Once his platoon containing three heavy trucks towing M-46 field artillery guns began to approach the President's platform, Islambouli, along with Junior Sergeant Abdelhameed Abdul Salaam, 31, Corporal Ata Tayel Hameeda Raheel, 21, and Corporal Hussein Abbas, 21, leapt from their truck and ran towards the stand while lobbing grenades toward where the President was standing with other Egyptian and foreign dignitaries.

==Execution==
Islambouli was captured immediately after the assassination. He and twenty-three conspirators, including eight military personnel, were tried before an Egyptian court-martial.
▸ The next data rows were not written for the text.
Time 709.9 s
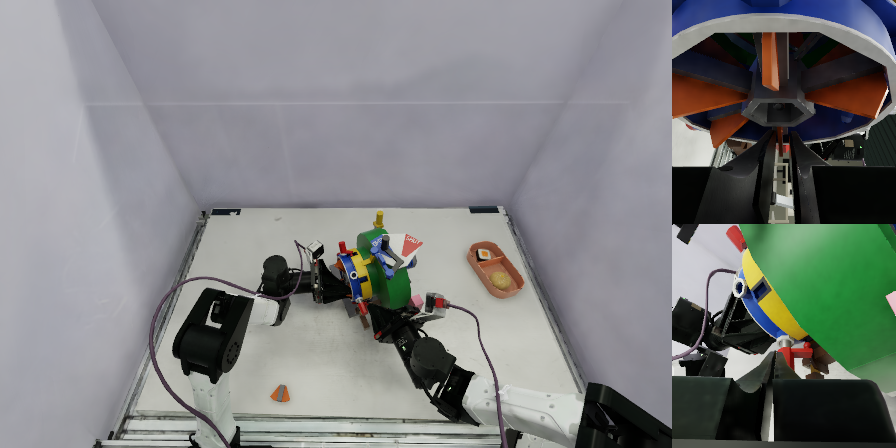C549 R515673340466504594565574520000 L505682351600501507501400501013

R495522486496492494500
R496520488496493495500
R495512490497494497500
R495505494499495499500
Found guilty of murder, 27-year-old Islambouli was executed by firing squad on 15 April 1982.

==Relatives==
Islambouli's younger brother Mohammed al-Islambouli came close to assassinating the Egyptian president and Sadat's successor Hosni Mubarak on 22 June 1995 on the way from Addis Ababa International Airport to an African summit in the city. Showqi and his associates opened fire on the armour-plated limousine destroying most of the escort vehicles. However, Mubarak was saved by his chauffeur, who U-turned the damaged limousine and raced back to the airport where the presidential plane was waiting with running engines.

==Legacy==
Iran long celebrated Islambouli as a "martyr", fueling decades of tension with Egypt. In 1982, Iran issued a stamp in Islambouli's honor, showing him shouting defiantly from behind bars. In addition, Iran named a street after him in Tehran. The Tehran City Council renamed the street to "Intifada" in 2004 to improve relations with Egypt. In 2025, Tehran renamed Khaled Al-Islambouli Street to Hassan Nasrallah Street after the Hezbollah leader's assassination by Israel. The renaming was seen as an important symbolic step toward normalization.
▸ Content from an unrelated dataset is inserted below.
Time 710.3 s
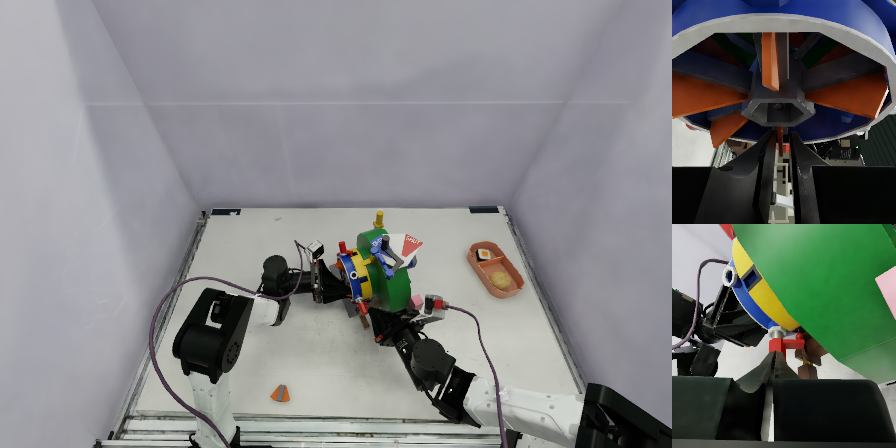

On 31 July 2004, "The al-Islambouli Brigades of al-Qaeda" claimed responsibility for an assassination attempt on Shaukat Aziz, then a candidate for the post of Prime Minister of Pakistan. On 24 August 2004, a Chechen group calling itself "The al Islambouli Brigades" issued a statement claiming responsibility for the bombing of two Russian passenger aircraft in 2004.

In 2012, Islambouli's mother, Qadriya, who lived in Afghanistan before returning to Egypt through Iran, mentioned in an interview with Iran's state-run Fars News Agency that she was proud of her son who killed Anwar Al-Sadat, as he was defending Islam.